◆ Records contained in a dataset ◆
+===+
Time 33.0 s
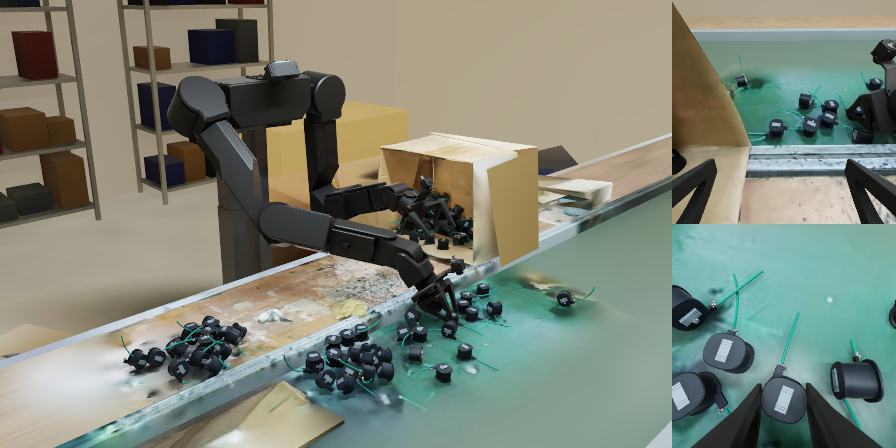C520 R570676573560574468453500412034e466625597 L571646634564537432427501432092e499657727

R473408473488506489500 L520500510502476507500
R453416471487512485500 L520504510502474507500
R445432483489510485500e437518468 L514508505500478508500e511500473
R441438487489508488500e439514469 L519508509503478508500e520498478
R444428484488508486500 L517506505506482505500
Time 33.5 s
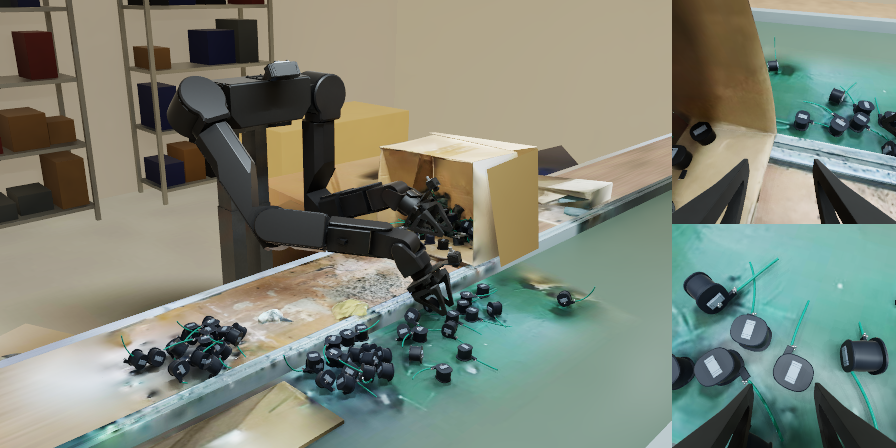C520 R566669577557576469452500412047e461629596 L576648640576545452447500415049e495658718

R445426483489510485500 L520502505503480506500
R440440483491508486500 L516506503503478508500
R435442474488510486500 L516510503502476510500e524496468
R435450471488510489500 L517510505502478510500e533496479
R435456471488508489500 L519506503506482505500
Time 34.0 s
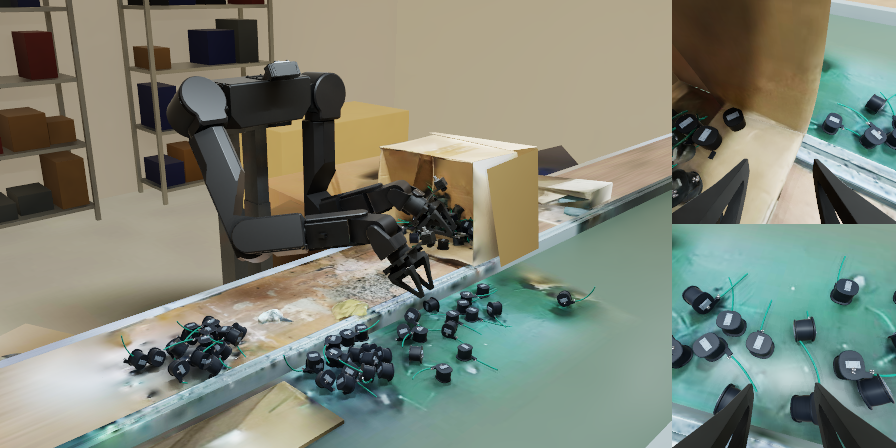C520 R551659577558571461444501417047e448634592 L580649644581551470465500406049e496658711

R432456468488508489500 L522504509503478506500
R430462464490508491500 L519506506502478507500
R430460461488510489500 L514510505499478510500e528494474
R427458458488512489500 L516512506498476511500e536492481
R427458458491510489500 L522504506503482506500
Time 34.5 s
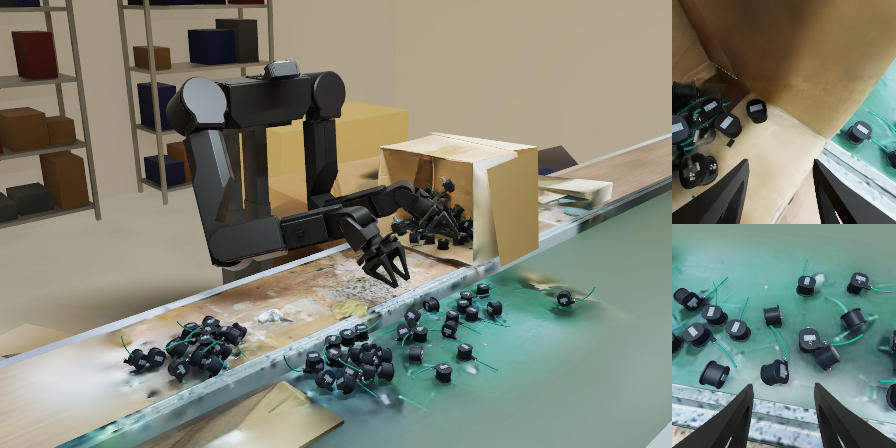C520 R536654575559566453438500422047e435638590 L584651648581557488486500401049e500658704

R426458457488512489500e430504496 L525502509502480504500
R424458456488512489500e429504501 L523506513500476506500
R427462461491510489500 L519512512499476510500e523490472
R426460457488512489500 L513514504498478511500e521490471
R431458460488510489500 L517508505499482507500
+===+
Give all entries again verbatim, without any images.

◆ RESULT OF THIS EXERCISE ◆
Time 33.0 s
C520 R570676573560574468453500412034e466625597 L571646634564537432427501432092e499657727

R473408473488506489500 L520500510502476507500
R453416471487512485500 L520504510502474507500
R445432483489510485500e437518468 L514508505500478508500e511500473
R441438487489508488500e439514469 L519508509503478508500e520498478
R444428484488508486500 L517506505506482505500
Time 33.5 s
C520 R566669577557576469452500412047e461629596 L576648640576545452447500415049e495658718

R445426483489510485500 L520502505503480506500
R440440483491508486500 L516506503503478508500
R435442474488510486500 L516510503502476510500e524496468
R435450471488510489500 L517510505502478510500e533496479
R435456471488508489500 L519506503506482505500
Time 34.0 s
C520 R551659577558571461444501417047e448634592 L580649644581551470465500406049e496658711

R432456468488508489500 L522504509503478506500
R430462464490508491500 L519506506502478507500
R430460461488510489500 L514510505499478510500e528494474
R427458458488512489500 L516512506498476511500e536492481
R427458458491510489500 L522504506503482506500
Time 34.5 s
C520 R536654575559566453438500422047e435638590 L584651648581557488486500401049e500658704

R426458457488512489500e430504496 L525502509502480504500
R424458456488512489500e429504501 L523506513500476506500
R427462461491510489500 L519512512499476510500e523490472
R426460457488512489500 L513514504498478511500e521490471
R431458460488510489500 L517508505499482507500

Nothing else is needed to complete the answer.